Das Interview führte Dagmar Peters | Quelle: domradio.de

 

1 Rückmeldung

  1. Mönkebüscher sagt:

    Täusche ich mich oder stimmt es, dass bei den Missbrauchsgutachten der Bistümer, die so nach und nach erscheinen, ein anderer Ton auch in der Aufnahme und Kommentierung seitens der lebenden Bischöfe und anderer Menschen in der Kirche dabei ist, je nachdem ob belastete Bischöfe noch leben oder schon verstorben sind?
    Täusche ich mich oder stimmt es, dass wir uns an diese zutage tretenden Fakten gewöhnt haben und sie auch die Öffentlichkeit nicht mehr so aufwühlen wie noch etwa 2018?

    Täusche ich mich oder stimmt es, dass man heute vermutlich einen „Synodalen Weg“ nicht mehr ins Leben rufen würde, weil die Bezweiflung der systemischen Ursachen nicht abgenommen sondern eher zugenommen hat und Teile der Weltkirche inclusive Vatikan sich nicht wirklich ernsthaft auseinandersetzen und an notwendige Veränderungen und Korrekturen in Lehre und Leben herangehen wollen?

    Täusche ich mich oder stimmt es, dass das Prinzip des Schützens von Kirche und Lehre zu Lasten von Menschen und ihren Lebensgeschichten weiterhin Ohr und Herz von kirchlich Verantwortlichen nicht bei den Menschen sein lässt (in dem nach wie vor Frauen (mit dem „marianischen“ Prinzip belehrt) und queere Männer (die ja nicht zum Priester geweiht werden können) diskriminiert, Transmenschen erst gar nicht ernst genommen sondern geleugnet werden? (Vorgestern noch hatte ich ein Gespräch mit einem queeren kirchlichen Mitarbeitenden, der mir sagte: wenn meine Vorgesetzten mich nicht wollen als queeren Menschen, finden sie schon eine andere Begründung, um mich loszuwerden.)

    Täusche ich mich oder stimmt es, dass die männerbündischen Verbindungen
    Immer noch befangen machen und wirkliche Aufarbeitung erschweren, auch weil der eine was gegen den anderen „in der Hand“ hat – ohne zu unterscheiden, was Verbrechen sind und was nicht?

    Täusche ich mich oder stimmt es, dass die fehlende Unterscheidung zwischen Verbrechen (Missbrauch) und Zölibatsverstoß dazu geführt hat, dass Priester, die sich verliebt haben, oftmals ungnädig entlassen und fallen gelassen wurden (bis vor nicht langer Zeit gar verhindert wurde, dass sie irgendwie auch beruflich und gesellschaftlich wieder Fuß fassen konnten), während Missbrauchstaten als Ausrutscher behandelt wurden, die das System Kirche nicht so sehr in Frage stellen wie eine liebevolle Beziehung?
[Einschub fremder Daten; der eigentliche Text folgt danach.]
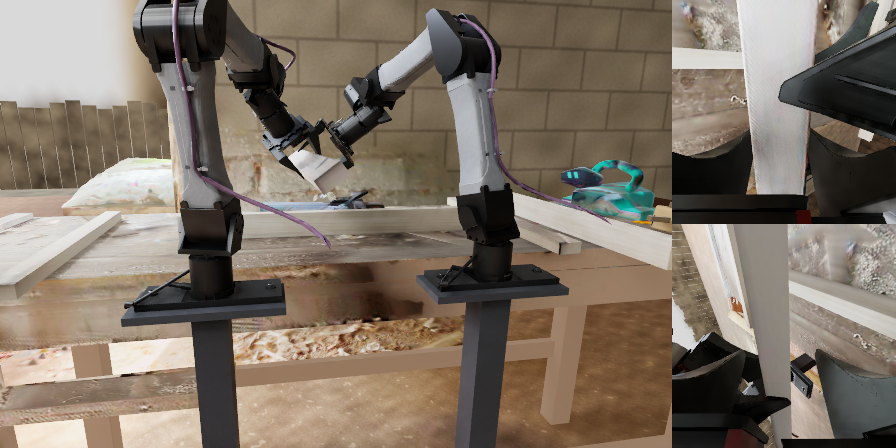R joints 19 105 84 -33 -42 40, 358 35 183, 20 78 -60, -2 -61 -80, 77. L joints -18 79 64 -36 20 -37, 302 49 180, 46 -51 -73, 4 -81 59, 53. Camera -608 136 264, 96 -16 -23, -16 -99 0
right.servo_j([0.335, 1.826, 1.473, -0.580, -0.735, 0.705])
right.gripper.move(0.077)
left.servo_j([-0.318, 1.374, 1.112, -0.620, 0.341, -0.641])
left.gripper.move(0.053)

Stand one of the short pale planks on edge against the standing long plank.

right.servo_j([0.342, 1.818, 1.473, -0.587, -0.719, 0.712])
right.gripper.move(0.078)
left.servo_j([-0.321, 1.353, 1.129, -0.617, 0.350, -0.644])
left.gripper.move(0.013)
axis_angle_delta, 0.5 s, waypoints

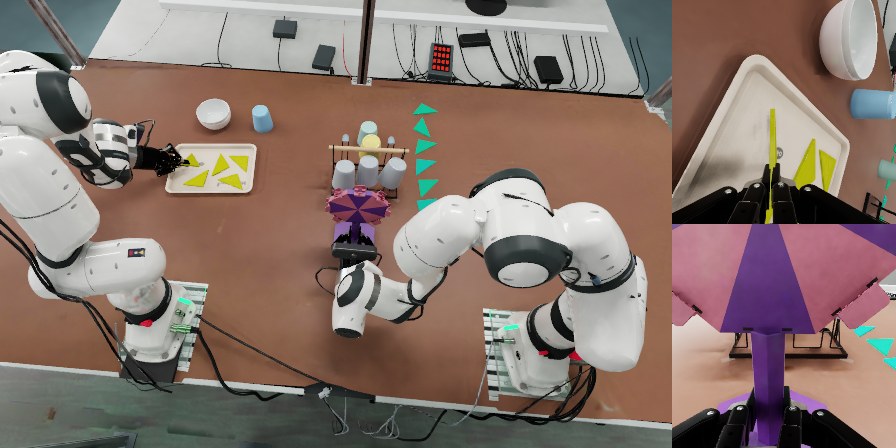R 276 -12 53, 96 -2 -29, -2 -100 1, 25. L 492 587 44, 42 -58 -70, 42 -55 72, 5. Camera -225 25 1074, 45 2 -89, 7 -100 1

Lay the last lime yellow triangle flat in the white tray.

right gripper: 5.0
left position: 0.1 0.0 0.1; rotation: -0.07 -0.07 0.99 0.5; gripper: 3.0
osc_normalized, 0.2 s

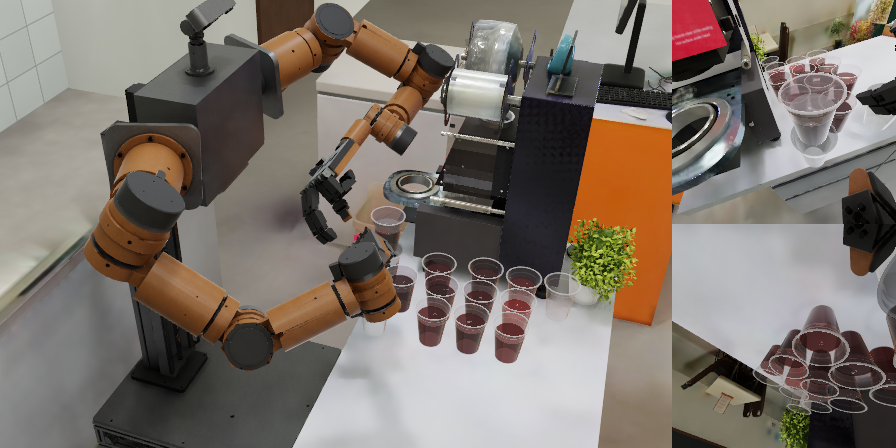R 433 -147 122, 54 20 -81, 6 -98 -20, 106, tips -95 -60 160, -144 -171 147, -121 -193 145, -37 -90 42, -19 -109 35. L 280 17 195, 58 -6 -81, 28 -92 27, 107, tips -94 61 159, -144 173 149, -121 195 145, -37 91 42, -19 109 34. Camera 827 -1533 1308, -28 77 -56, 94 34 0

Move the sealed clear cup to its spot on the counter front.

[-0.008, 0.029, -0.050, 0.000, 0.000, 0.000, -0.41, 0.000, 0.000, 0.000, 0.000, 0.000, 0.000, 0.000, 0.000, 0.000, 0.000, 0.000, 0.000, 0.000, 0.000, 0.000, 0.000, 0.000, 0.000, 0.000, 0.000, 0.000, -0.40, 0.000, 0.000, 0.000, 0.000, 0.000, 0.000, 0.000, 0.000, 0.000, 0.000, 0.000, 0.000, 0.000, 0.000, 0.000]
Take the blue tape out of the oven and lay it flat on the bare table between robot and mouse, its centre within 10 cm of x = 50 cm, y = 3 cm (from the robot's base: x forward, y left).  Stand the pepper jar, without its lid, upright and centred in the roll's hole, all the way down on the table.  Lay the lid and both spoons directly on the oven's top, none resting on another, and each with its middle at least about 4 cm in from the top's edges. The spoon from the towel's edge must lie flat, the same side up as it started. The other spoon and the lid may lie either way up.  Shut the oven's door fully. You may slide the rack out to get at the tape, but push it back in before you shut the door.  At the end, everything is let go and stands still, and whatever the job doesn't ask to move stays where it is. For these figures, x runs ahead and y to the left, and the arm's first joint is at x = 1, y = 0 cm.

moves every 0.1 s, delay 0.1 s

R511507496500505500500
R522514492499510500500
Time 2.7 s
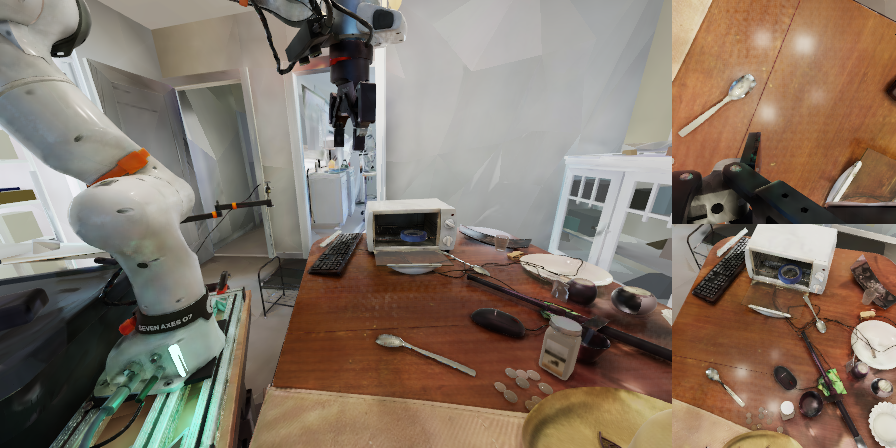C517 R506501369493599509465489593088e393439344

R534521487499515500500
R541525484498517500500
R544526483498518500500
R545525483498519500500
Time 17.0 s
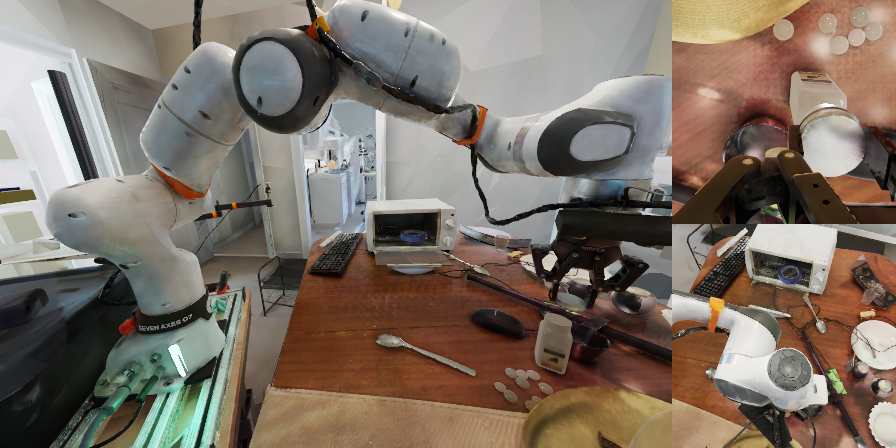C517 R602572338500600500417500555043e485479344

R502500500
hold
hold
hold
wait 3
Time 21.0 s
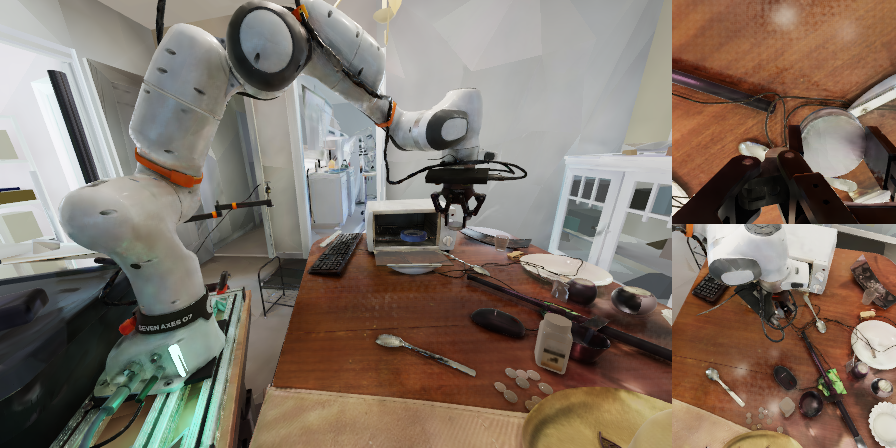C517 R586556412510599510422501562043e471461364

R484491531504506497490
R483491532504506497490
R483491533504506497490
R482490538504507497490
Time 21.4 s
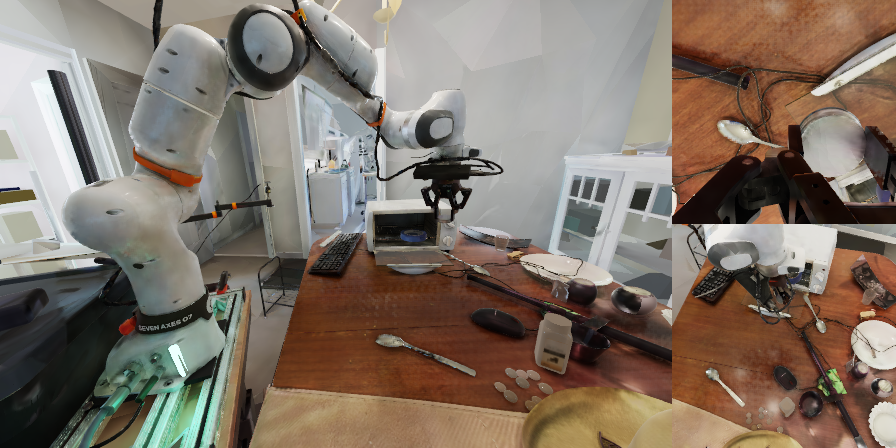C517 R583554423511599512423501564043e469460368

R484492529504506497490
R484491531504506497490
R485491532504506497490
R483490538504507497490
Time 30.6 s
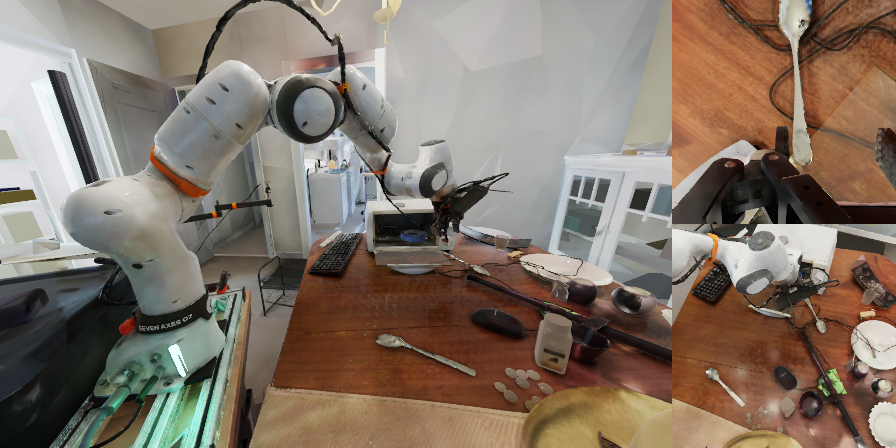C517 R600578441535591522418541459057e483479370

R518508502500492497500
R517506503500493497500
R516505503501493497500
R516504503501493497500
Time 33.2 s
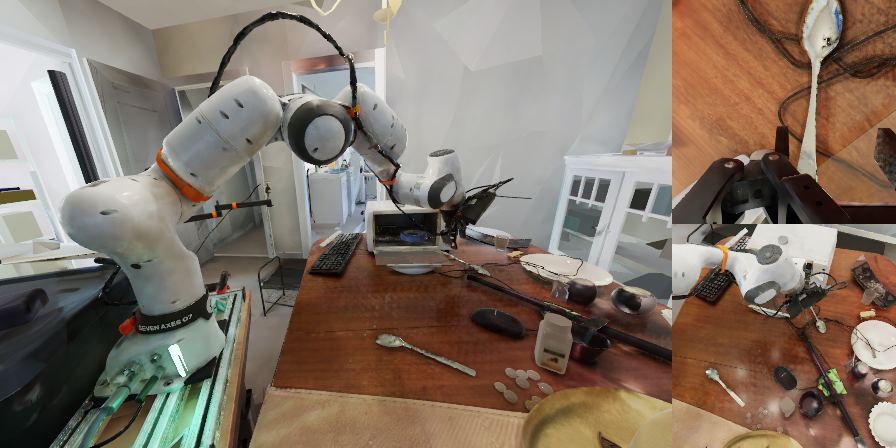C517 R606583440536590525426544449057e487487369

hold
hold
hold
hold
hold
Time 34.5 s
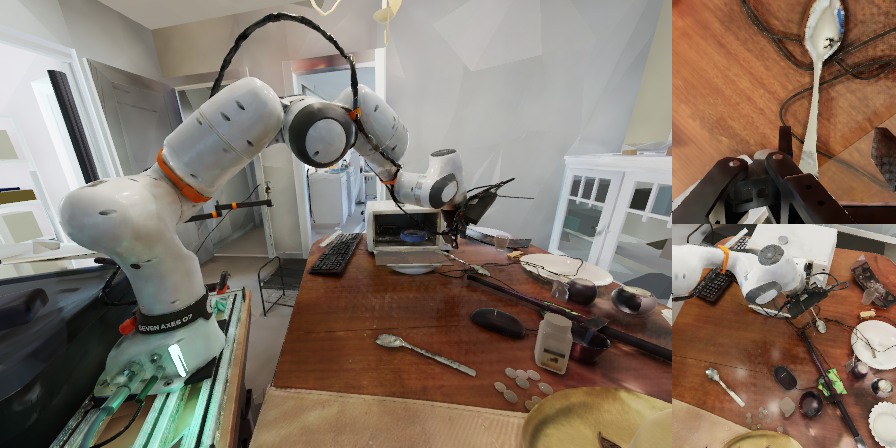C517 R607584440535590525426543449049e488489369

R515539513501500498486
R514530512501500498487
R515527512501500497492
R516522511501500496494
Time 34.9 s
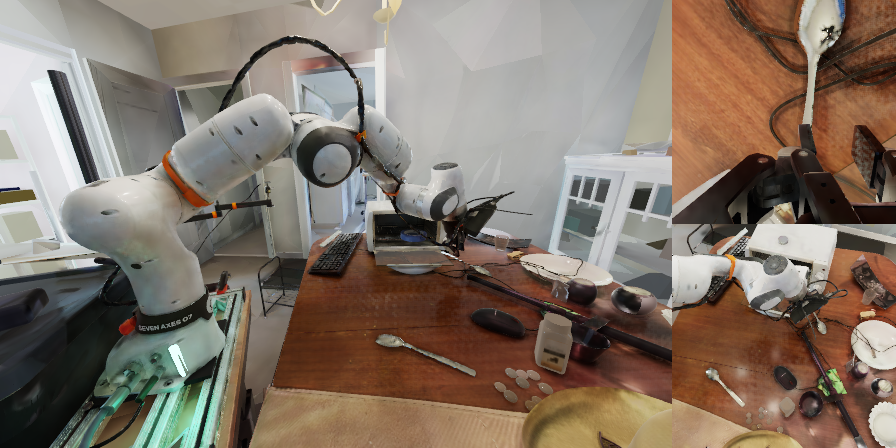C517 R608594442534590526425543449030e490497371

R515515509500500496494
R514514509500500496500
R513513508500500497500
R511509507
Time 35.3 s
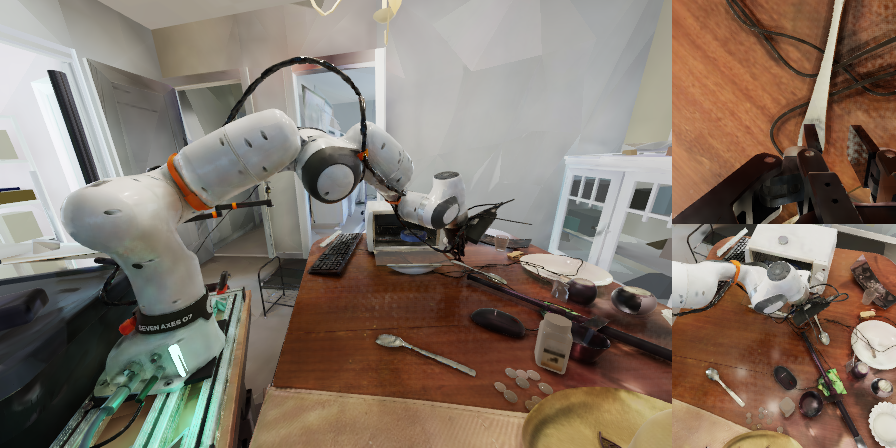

Anders gefragt: Täusche ich mich oder stimmt es, dass die Kirche sich leichter tut mit sexuellen Betätigungen ihrer Priester, sofern sie zu keiner dauerhaften Beziehung führen?

    Täusche ich mich oder stimmt es, dass so manche Verantwortliche in der Kirche lieber selbst reden und dozieren anstatt wirklich zu hören?